Designing Real SystemsLesson 5.2

How to design a rate limiter

token bucket algorithm, leaky bucket, fixed window, sliding window, distributed rate limiting, Redis atomic operations, rate limit headers

Rate Limiting Algorithms

Rate limiters protect your API from abuse and ensure fair usage. The algorithm choice affects how burst traffic is handled.

Token Bucket

Each user gets a bucket with N tokens. Each request consumes one token. Tokens refill at a fixed rate. Allows bursting up to bucket capacity.

# Redis token bucket implementation
def is_allowed(user_id, rate_per_second, burst):
    key = f'rate:{user_id}'
    now = time.time()
    data = redis.hgetall(key)

    tokens = float(data.get('tokens', burst))
    last_refill = float(data.get('last_refill', now))

    elapsed = now - last_refill
    tokens = min(burst, tokens + elapsed * rate_per_second)

    if tokens >= 1:
        redis.hmset(key, {'tokens': tokens - 1, 'last_refill': now})
        return True
    return False

Sliding Window Counter

Track requests per user in the last N seconds. More accurate than fixed window (which allows 2x burst at window boundary).

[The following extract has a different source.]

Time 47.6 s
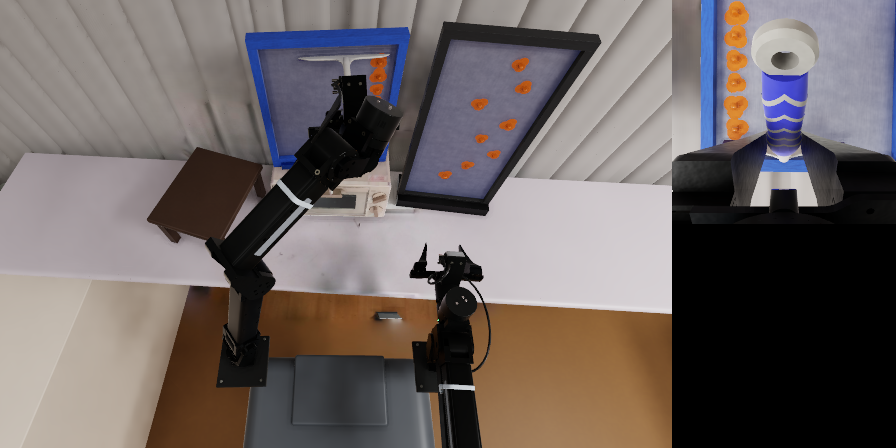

# Redis sorted set: score = timestamp
ZADD user:123:requests {timestamp} {request_id}
ZREMRANGEBYSCORE user:123:requests 0 {timestamp - 60}
count = ZCARD user:123:requests
if count > limit: reject

Distributed Rate Limiting

With multiple API servers, use Redis as the shared counter store. Use Lua scripts for atomic check-and-increment to avoid race conditions.